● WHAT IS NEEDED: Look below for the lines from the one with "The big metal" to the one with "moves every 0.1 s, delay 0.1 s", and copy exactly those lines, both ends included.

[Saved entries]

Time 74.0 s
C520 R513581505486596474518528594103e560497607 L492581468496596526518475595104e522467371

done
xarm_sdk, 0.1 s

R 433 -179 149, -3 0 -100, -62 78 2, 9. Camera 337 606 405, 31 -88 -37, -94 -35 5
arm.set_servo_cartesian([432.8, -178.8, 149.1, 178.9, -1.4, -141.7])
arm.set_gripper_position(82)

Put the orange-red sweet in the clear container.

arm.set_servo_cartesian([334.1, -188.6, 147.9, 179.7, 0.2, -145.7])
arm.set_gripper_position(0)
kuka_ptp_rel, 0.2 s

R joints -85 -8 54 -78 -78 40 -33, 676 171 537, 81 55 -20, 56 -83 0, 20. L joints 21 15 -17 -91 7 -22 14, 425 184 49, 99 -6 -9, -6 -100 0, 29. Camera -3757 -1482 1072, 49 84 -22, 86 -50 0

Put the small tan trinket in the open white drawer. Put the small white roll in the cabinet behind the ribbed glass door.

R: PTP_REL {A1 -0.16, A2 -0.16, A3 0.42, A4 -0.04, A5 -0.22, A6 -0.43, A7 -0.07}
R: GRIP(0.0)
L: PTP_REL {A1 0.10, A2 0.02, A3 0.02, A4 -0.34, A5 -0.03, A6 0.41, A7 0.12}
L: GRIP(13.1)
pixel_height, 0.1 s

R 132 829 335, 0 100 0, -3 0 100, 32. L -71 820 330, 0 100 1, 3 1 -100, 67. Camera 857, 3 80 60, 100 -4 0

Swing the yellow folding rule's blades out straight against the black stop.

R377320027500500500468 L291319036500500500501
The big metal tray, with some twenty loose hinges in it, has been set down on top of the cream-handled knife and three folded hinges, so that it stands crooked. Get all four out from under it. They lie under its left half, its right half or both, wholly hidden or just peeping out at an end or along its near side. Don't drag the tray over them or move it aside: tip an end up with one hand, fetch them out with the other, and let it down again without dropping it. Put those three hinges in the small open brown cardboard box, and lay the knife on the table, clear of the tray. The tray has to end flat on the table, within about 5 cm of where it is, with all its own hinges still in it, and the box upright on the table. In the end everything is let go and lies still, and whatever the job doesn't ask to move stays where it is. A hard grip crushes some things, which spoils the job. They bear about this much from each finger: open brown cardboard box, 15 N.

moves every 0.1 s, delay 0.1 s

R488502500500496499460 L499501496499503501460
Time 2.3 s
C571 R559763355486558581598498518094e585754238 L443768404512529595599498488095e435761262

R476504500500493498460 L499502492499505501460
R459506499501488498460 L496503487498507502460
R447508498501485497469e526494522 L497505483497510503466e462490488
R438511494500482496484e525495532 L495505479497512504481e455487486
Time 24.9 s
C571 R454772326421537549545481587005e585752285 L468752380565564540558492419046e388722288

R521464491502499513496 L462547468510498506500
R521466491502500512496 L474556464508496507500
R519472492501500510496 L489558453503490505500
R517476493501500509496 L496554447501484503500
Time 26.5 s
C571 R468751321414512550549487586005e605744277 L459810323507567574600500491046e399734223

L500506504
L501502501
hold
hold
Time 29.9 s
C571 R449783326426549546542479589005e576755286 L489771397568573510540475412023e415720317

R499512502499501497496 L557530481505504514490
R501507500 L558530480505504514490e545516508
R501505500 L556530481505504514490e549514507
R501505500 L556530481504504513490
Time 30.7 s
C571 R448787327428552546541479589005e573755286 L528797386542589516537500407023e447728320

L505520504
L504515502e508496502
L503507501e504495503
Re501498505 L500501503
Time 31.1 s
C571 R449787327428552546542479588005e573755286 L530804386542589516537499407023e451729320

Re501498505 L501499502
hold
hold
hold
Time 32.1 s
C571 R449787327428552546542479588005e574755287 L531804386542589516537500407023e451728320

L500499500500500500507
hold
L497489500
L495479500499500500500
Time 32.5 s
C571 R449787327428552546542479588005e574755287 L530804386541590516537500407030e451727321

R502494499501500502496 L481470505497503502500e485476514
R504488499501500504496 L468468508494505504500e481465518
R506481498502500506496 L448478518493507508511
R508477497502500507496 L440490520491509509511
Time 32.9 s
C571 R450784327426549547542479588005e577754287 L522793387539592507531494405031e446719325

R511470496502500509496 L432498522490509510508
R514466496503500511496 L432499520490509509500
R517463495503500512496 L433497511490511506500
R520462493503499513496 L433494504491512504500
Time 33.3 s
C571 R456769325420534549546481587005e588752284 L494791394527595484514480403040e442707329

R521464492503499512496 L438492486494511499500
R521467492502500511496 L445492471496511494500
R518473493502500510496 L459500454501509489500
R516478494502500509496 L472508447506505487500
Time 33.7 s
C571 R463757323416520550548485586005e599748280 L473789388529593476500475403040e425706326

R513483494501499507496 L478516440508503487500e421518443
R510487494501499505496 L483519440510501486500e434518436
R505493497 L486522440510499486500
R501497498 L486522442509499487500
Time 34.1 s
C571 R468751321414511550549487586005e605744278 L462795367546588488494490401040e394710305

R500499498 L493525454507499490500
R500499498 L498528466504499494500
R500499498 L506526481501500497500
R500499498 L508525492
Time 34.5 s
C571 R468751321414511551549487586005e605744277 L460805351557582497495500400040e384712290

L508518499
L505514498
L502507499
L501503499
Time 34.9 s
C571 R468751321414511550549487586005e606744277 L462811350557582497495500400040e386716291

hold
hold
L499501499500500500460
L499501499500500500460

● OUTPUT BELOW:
The big metal tray, with some twenty loose hinges in it, has been set down on top of the cream-handled knife and three folded hinges, so that it stands crooked. Get all four out from under it. They lie under its left half, its right half or both, wholly hidden or just peeping out at an end or along its near side. Don't drag the tray over them or move it aside: tip an end up with one hand, fetch them out with the other, and let it down again without dropping it. Put those three hinges in the small open brown cardboard box, and lay the knife on the table, clear of the tray. The tray has to end flat on the table, within about 5 cm of where it is, with all its own hinges still in it, and the box upright on the table. In the end everything is let go and lies still, and whatever the job doesn't ask to move stays where it is. A hard grip crushes some things, which spoils the job. They bear about this much from each finger: open brown cardboard box, 15 N.

moves every 0.1 s, delay 0.1 s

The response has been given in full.